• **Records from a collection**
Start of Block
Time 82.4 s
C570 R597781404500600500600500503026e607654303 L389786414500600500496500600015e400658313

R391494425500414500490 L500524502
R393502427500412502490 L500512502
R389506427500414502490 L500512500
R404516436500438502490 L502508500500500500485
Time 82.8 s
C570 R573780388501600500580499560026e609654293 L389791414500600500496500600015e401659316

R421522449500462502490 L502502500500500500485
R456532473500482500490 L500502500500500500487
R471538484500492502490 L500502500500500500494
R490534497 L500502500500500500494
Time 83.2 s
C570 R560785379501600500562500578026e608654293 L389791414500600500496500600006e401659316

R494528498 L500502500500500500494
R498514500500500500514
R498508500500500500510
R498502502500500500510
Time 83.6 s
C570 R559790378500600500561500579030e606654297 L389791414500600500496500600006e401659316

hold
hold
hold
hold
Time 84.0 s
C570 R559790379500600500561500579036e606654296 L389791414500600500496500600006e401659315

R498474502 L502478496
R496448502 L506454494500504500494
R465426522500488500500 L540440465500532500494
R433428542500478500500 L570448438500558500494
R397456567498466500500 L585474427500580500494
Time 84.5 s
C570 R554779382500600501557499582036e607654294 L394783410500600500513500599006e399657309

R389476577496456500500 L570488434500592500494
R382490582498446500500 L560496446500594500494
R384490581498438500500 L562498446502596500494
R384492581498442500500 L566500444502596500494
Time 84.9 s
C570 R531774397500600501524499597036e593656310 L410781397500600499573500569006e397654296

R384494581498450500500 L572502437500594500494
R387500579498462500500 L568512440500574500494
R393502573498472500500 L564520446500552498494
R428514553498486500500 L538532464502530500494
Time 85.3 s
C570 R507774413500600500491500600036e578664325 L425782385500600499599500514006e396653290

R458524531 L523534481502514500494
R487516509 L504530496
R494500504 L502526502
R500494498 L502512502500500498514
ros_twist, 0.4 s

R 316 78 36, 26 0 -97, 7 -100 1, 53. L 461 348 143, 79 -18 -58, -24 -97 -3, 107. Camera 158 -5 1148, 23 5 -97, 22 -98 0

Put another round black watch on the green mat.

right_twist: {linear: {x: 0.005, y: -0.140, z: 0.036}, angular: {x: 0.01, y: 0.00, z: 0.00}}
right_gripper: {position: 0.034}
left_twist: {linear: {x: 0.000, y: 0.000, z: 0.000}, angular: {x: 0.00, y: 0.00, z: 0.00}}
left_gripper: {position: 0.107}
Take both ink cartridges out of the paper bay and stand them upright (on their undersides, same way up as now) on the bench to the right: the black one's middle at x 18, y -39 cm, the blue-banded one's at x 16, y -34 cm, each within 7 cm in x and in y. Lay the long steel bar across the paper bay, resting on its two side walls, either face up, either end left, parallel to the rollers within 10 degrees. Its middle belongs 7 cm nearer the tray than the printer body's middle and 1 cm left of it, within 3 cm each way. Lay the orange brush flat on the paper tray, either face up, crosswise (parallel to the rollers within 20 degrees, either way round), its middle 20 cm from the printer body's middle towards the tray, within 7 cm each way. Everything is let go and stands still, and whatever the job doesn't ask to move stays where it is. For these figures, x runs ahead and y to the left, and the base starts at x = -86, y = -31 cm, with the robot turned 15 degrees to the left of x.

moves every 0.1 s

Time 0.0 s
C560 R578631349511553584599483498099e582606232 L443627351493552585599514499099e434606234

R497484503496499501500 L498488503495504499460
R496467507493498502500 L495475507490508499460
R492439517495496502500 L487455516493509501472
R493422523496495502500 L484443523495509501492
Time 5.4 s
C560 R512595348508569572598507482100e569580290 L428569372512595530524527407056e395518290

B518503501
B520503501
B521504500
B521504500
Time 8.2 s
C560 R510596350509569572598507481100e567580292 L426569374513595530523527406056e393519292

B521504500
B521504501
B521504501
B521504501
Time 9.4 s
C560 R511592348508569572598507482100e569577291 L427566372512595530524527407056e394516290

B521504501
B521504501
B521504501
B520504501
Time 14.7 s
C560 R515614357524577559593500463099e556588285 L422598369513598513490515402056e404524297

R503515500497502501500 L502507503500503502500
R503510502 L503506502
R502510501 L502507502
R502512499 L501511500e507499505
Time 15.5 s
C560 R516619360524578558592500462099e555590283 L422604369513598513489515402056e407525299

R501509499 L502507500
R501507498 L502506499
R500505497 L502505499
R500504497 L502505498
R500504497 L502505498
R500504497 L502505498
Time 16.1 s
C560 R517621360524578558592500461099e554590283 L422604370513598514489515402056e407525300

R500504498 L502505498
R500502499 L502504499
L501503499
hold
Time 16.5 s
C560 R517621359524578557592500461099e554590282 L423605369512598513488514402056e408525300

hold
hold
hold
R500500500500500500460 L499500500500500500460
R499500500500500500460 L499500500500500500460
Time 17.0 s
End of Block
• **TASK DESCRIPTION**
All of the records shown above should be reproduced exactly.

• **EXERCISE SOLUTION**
Time 82.4 s
C570 R597781404500600500600500503026e607654303 L389786414500600500496500600015e400658313

R391494425500414500490 L500524502
R393502427500412502490 L500512502
R389506427500414502490 L500512500
R404516436500438502490 L502508500500500500485
Time 82.8 s
C570 R573780388501600500580499560026e609654293 L389791414500600500496500600015e401659316

R421522449500462502490 L502502500500500500485
R456532473500482500490 L500502500500500500487
R471538484500492502490 L500502500500500500494
R490534497 L500502500500500500494
Time 83.2 s
C570 R560785379501600500562500578026e608654293 L389791414500600500496500600006e401659316

R494528498 L500502500500500500494
R498514500500500500514
R498508500500500500510
R498502502500500500510
Time 83.6 s
C570 R559790378500600500561500579030e606654297 L389791414500600500496500600006e401659316

hold
hold
hold
hold
Time 84.0 s
C570 R559790379500600500561500579036e606654296 L389791414500600500496500600006e401659315

R498474502 L502478496
R496448502 L506454494500504500494
R465426522500488500500 L540440465500532500494
R433428542500478500500 L570448438500558500494
R397456567498466500500 L585474427500580500494
Time 84.5 s
C570 R554779382500600501557499582036e607654294 L394783410500600500513500599006e399657309

R389476577496456500500 L570488434500592500494
R382490582498446500500 L560496446500594500494
R384490581498438500500 L562498446502596500494
R384492581498442500500 L566500444502596500494
Time 84.9 s
C570 R531774397500600501524499597036e593656310 L410781397500600499573500569006e397654296

R384494581498450500500 L572502437500594500494
R387500579498462500500 L568512440500574500494
R393502573498472500500 L564520446500552498494
R428514553498486500500 L538532464502530500494
Time 85.3 s
C570 R507774413500600500491500600036e578664325 L425782385500600499599500514006e396653290

R458524531 L523534481502514500494
R487516509 L504530496
R494500504 L502526502
R500494498 L502512502500500498514
ros_twist, 0.4 s

R 316 78 36, 26 0 -97, 7 -100 1, 53. L 461 348 143, 79 -18 -58, -24 -97 -3, 107. Camera 158 -5 1148, 23 5 -97, 22 -98 0

Put another round black watch on the green mat.

right_twist: {linear: {x: 0.005, y: -0.140, z: 0.036}, angular: {x: 0.01, y: 0.00, z: 0.00}}
right_gripper: {position: 0.034}
left_twist: {linear: {x: 0.000, y: 0.000, z: 0.000}, angular: {x: 0.00, y: 0.00, z: 0.00}}
left_gripper: {position: 0.107}
Take both ink cartridges out of the paper bay and stand them upright (on their undersides, same way up as now) on the bench to the right: the black one's middle at x 18, y -39 cm, the blue-banded one's at x 16, y -34 cm, each within 7 cm in x and in y. Lay the long steel bar across the paper bay, resting on its two side walls, either face up, either end left, parallel to the rollers within 10 degrees. Its middle belongs 7 cm nearer the tray than the printer body's middle and 1 cm left of it, within 3 cm each way. Lay the orange brush flat on the paper tray, either face up, crosswise (parallel to the rollers within 20 degrees, either way round), its middle 20 cm from the printer body's middle towards the tray, within 7 cm each way. Everything is let go and stands still, and whatever the job doesn't ask to move stays where it is. For these figures, x runs ahead and y to the left, and the base starts at x = -86, y = -31 cm, with the robot turned 15 degrees to the left of x.

moves every 0.1 s

Time 0.0 s
C560 R578631349511553584599483498099e582606232 L443627351493552585599514499099e434606234

R497484503496499501500 L498488503495504499460
R496467507493498502500 L495475507490508499460
R492439517495496502500 L487455516493509501472
R493422523496495502500 L484443523495509501492
Time 5.4 s
C560 R512595348508569572598507482100e569580290 L428569372512595530524527407056e395518290

B518503501
B520503501
B521504500
B521504500
Time 8.2 s
C560 R510596350509569572598507481100e567580292 L426569374513595530523527406056e393519292

B521504500
B521504501
B521504501
B521504501
Time 9.4 s
C560 R511592348508569572598507482100e569577291 L427566372512595530524527407056e394516290

B521504501
B521504501
B521504501
B520504501
Time 14.7 s
C560 R515614357524577559593500463099e556588285 L422598369513598513490515402056e404524297

R503515500497502501500 L502507503500503502500
R503510502 L503506502
R502510501 L502507502
R502512499 L501511500e507499505
Time 15.5 s
C560 R516619360524578558592500462099e555590283 L422604369513598513489515402056e407525299

R501509499 L502507500
R501507498 L502506499
R500505497 L502505499
R500504497 L502505498
R500504497 L502505498
R500504497 L502505498
Time 16.1 s
C560 R517621360524578558592500461099e554590283 L422604370513598514489515402056e407525300

R500504498 L502505498
R500502499 L502504499
L501503499
hold
Time 16.5 s
C560 R517621359524578557592500461099e554590282 L423605369512598513488514402056e408525300

hold
hold
hold
R500500500500500500460 L499500500500500500460
R499500500500500500460 L499500500500500500460
Time 17.0 s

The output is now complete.